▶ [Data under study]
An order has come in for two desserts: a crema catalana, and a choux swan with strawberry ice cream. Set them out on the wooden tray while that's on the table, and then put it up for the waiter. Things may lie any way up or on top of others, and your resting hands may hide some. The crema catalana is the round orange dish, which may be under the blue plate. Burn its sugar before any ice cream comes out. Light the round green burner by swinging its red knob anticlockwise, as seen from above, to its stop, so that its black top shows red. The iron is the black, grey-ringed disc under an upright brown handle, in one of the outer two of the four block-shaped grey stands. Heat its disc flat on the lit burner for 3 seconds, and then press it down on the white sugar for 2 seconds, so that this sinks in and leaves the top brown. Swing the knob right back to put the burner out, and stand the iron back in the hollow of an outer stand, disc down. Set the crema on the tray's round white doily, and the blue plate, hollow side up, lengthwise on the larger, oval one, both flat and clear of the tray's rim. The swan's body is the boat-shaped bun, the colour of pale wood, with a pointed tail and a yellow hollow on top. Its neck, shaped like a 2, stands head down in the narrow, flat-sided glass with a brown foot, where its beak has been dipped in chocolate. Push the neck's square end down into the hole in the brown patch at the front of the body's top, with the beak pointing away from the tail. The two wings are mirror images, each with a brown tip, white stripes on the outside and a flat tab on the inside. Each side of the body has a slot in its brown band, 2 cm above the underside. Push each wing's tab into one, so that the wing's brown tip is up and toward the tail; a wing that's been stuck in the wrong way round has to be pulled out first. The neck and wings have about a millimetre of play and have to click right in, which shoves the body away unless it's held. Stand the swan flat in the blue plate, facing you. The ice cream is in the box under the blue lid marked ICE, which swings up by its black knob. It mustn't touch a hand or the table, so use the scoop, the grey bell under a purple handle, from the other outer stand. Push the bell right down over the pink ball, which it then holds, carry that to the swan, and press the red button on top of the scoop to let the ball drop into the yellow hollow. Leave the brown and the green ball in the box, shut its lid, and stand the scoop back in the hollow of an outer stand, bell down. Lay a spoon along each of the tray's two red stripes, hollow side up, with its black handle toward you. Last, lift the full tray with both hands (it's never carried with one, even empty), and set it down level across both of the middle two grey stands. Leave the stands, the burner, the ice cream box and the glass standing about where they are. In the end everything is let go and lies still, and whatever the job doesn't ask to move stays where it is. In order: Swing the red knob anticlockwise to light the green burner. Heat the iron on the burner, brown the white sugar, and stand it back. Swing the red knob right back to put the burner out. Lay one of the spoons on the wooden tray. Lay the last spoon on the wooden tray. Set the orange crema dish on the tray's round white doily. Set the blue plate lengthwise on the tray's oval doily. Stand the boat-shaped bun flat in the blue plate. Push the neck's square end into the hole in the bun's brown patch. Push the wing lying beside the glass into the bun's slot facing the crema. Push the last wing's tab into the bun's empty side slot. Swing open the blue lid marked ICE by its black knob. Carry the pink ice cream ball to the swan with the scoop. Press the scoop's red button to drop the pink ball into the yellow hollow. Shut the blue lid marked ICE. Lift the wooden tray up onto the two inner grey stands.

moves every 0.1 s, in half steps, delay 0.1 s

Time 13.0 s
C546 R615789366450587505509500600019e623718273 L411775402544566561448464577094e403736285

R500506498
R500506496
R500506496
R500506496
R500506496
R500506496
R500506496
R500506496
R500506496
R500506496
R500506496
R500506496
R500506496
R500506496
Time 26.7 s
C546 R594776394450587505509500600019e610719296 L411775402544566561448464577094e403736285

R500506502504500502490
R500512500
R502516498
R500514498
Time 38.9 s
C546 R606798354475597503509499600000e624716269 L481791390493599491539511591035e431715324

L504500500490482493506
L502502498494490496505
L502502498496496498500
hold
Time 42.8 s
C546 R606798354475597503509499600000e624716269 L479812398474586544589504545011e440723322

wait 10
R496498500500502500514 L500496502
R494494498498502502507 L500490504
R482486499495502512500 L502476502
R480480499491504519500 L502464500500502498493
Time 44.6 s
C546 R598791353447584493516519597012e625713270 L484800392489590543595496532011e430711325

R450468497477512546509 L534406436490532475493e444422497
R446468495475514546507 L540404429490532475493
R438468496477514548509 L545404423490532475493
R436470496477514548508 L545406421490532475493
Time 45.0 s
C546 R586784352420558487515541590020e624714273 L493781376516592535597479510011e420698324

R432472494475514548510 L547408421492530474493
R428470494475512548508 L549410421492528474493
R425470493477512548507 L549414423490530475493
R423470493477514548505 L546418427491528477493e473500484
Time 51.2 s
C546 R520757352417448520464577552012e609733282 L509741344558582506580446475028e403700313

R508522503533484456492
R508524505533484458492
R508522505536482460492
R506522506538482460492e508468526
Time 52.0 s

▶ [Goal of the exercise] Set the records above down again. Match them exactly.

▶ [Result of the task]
An order has come in for two desserts: a crema catalana, and a choux swan with strawberry ice cream. Set them out on the wooden tray while that's on the table, and then put it up for the waiter. Things may lie any way up or on top of others, and your resting hands may hide some. The crema catalana is the round orange dish, which may be under the blue plate. Burn its sugar before any ice cream comes out. Light the round green burner by swinging its red knob anticlockwise, as seen from above, to its stop, so that its black top shows red. The iron is the black, grey-ringed disc under an upright brown handle, in one of the outer two of the four block-shaped grey stands. Heat its disc flat on the lit burner for 3 seconds, and then press it down on the white sugar for 2 seconds, so that this sinks in and leaves the top brown. Swing the knob right back to put the burner out, and stand the iron back in the hollow of an outer stand, disc down. Set the crema on the tray's round white doily, and the blue plate, hollow side up, lengthwise on the larger, oval one, both flat and clear of the tray's rim. The swan's body is the boat-shaped bun, the colour of pale wood, with a pointed tail and a yellow hollow on top. Its neck, shaped like a 2, stands head down in the narrow, flat-sided glass with a brown foot, where its beak has been dipped in chocolate. Push the neck's square end down into the hole in the brown patch at the front of the body's top, with the beak pointing away from the tail. The two wings are mirror images, each with a brown tip, white stripes on the outside and a flat tab on the inside. Each side of the body has a slot in its brown band, 2 cm above the underside. Push each wing's tab into one, so that the wing's brown tip is up and toward the tail; a wing that's been stuck in the wrong way round has to be pulled out first. The neck and wings have about a millimetre of play and have to click right in, which shoves the body away unless it's held. Stand the swan flat in the blue plate, facing you. The ice cream is in the box under the blue lid marked ICE, which swings up by its black knob. It mustn't touch a hand or the table, so use the scoop, the grey bell under a purple handle, from the other outer stand. Push the bell right down over the pink ball, which it then holds, carry that to the swan, and press the red button on top of the scoop to let the ball drop into the yellow hollow. Leave the brown and the green ball in the box, shut its lid, and stand the scoop back in the hollow of an outer stand, bell down. Lay a spoon along each of the tray's two red stripes, hollow side up, with its black handle toward you. Last, lift the full tray with both hands (it's never carried with one, even empty), and set it down level across both of the middle two grey stands. Leave the stands, the burner, the ice cream box and the glass standing about where they are. In the end everything is let go and lies still, and whatever the job doesn't ask to move stays where it is. In order: Swing the red knob anticlockwise to light the green burner. Heat the iron on the burner, brown the white sugar, and stand it back. Swing the red knob right back to put the burner out. Lay one of the spoons on the wooden tray. Lay the last spoon on the wooden tray. Set the orange crema dish on the tray's round white doily. Set the blue plate lengthwise on the tray's oval doily. Stand the boat-shaped bun flat in the blue plate. Push the neck's square end into the hole in the bun's brown patch. Push the wing lying beside the glass into the bun's slot facing the crema. Push the last wing's tab into the bun's empty side slot. Swing open the blue lid marked ICE by its black knob. Carry the pink ice cream ball to the swan with the scoop. Press the scoop's red button to drop the pink ball into the yellow hollow. Shut the blue lid marked ICE. Lift the wooden tray up onto the two inner grey stands.

moves every 0.1 s, in half steps, delay 0.1 s

Time 13.0 s
C546 R615789366450587505509500600019e623718273 L411775402544566561448464577094e403736285

R500506498
R500506496
R500506496
R500506496
R500506496
R500506496
R500506496
R500506496
R500506496
R500506496
R500506496
R500506496
R500506496
R500506496
Time 26.7 s
C546 R594776394450587505509500600019e610719296 L411775402544566561448464577094e403736285

R500506502504500502490
R500512500
R502516498
R500514498
Time 38.9 s
C546 R606798354475597503509499600000e624716269 L481791390493599491539511591035e431715324

L504500500490482493506
L502502498494490496505
L502502498496496498500
hold
Time 42.8 s
C546 R606798354475597503509499600000e624716269 L479812398474586544589504545011e440723322

wait 10
R496498500500502500514 L500496502
R494494498498502502507 L500490504
R482486499495502512500 L502476502
R480480499491504519500 L502464500500502498493
Time 44.6 s
C546 R598791353447584493516519597012e625713270 L484800392489590543595496532011e430711325

R450468497477512546509 L534406436490532475493e444422497
R446468495475514546507 L540404429490532475493
R438468496477514548509 L545404423490532475493
R436470496477514548508 L545406421490532475493
Time 45.0 s
C546 R586784352420558487515541590020e624714273 L493781376516592535597479510011e420698324

R432472494475514548510 L547408421492530474493
R428470494475512548508 L549410421492528474493
R425470493477512548507 L549414423490530475493
R423470493477514548505 L546418427491528477493e473500484
Time 51.2 s
C546 R520757352417448520464577552012e609733282 L509741344558582506580446475028e403700313

R508522503533484456492
R508524505533484458492
R508522505536482460492
R506522506538482460492e508468526
Time 52.0 s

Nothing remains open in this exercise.